If he is a one-man band, then he probably is because the defence business is, basically, him. “But I have the whole of McAlpine to pull upon,” he adds.
And then there is its history in the sector to use as a calling card – from its work helping build the Mulberry Harbours to support the D-Day landings in 1944 through to its jobs rebuilding Colchester garrison, which finished in 2008, and the new US embassy at Nine Elms which opened seven years ago after it moved from Grosvenor Square.
“The board have taken a decision that they are ging to build a defence sector. Defence is one of the areas that is going to grow. You follow the money so defence is accommodation for soldiers all the way to ammunition storage and developing barracks.”
He says the defence sector can be “notoriously slow” and a strategic defence review, out next spring, will bog things down further. “Where the money is going to be spent is a little opaque right now but what I’m focussing on is getting to know clients and for that client to have a programme of work. The focus is on where do things have to be done? We know there are sites, like [nuclear warheads manufacturing complex] Aldermaston that are cramped and antiquated.”
He says he hasn’t been given a specific turnover target but reckons £200m within three years feels achievable.
I’ve committed to a five-year plan to develop an enduring programme of work in defence for Sir Robert McAlpine.
“I need to be realistic,” he adds. “There are many competitors who have been there a long time but [clients] want a new entrant. I know a lot of the people and also speak their language – there is a bit of a defence language. When they come to visit our sites they’re blown away by what we can do.
“People [at McAlpine] recognise I can’t do it on my own but it doesn’t need more than me right now. We’re looking at jobs for BAE and AWE and we’re waiting for government programmes to come out. I’ve committed to a five-year plan to develop an enduring programme of work in defence for Sir Robert McAlpine.”
He knows the firm is in the foothills before it reaches the top of the mountain but adds: “The message I’m trying to send is McAlpine is back in defence. Right now I don’t want to increase my overhead because I don’t need to. But,” he adds, “pretty soon I hope to.”

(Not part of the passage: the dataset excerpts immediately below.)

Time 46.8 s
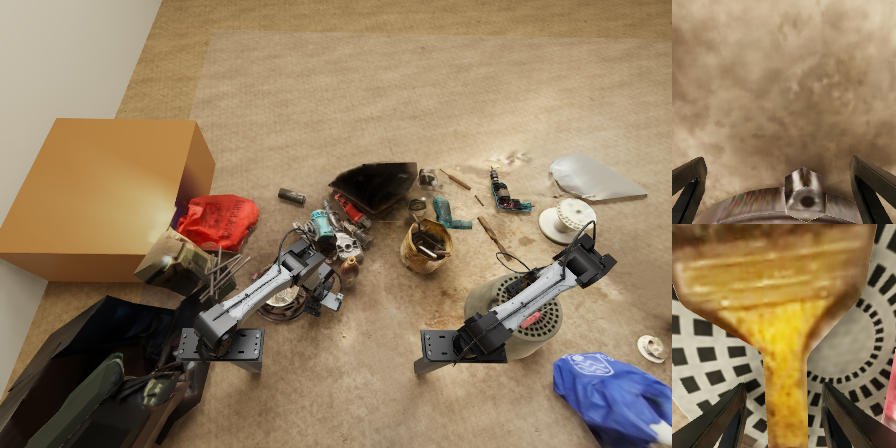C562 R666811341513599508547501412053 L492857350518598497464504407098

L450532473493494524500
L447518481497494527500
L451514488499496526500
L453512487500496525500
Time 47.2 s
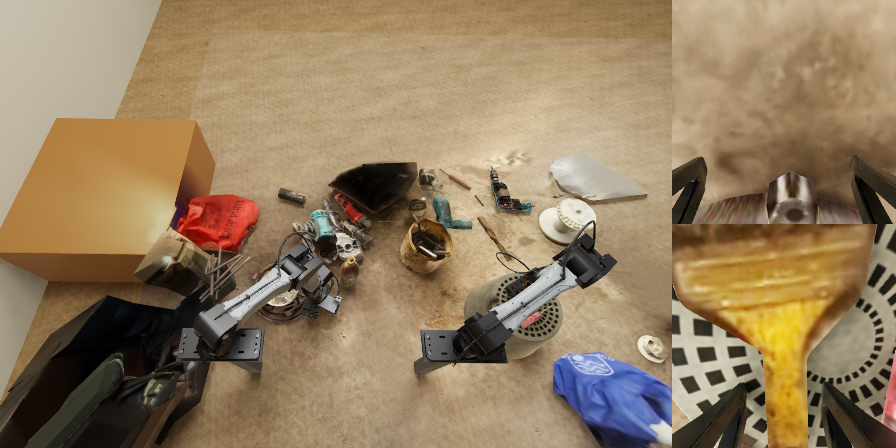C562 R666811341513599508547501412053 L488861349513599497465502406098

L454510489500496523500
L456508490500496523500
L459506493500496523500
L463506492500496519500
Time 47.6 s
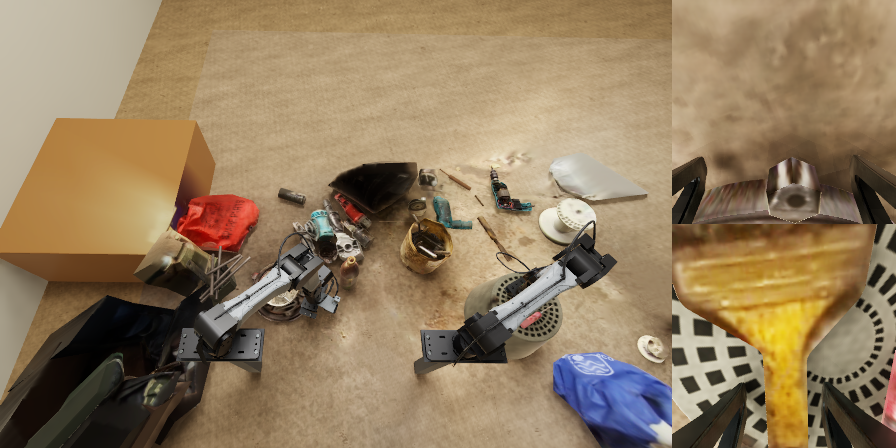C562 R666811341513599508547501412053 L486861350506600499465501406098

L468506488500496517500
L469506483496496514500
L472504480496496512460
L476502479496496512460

The well-travelled Mike Hickosn
Before he joined the army, Sir Robert McAlpine’s managing director of defence, Mike Hickson, got the travel bug when he spent more than a year touring around the US on a motorbike.
In all, he visited 36 states, from the east coast to the west coast and everything in between. He didn’t go to university but says of the trip: “It was my university, my education.” He survived on 99c a day and adds he and his travel companion “met lots of people, who were fantastic. In 1980, I think the Americans were more open, more friendlier. We would turn up to people’s houses and they would give us food and a bed for the night.”
He doesn’t single out a particular favourite state but remembers the pair started in New York and went up to Niagara Falls in Canada in January. “Big mistake. It was freezing. We came back down to get some decent kit.”
Before riding around the US, he also spent time in New Zealand teaching rugby at King’s College in Auckland. A keen player – he was in the back row – he spent a while there before returning back to Europe – on a motorbike.
The motorbike thing also transferred to cars and he ended up becoming friends with the late Stirling Moss, the F1 driver widely regarded as one of the best to never win the drivers’ title.
Hickson helped out at Silverstone and the Ferrari Owners’ club. “With that experience behind me I was invited to drive a number of historic race cars. Stirling had a Maserati OSCA. I was also racing a friend’s Maserati OSCA – we decided that the two cars would race together, so we became a small team and travelled to races in the UK and Europe together, raced against and with each other. He and [wife] Susie Moss became good friends as a result.”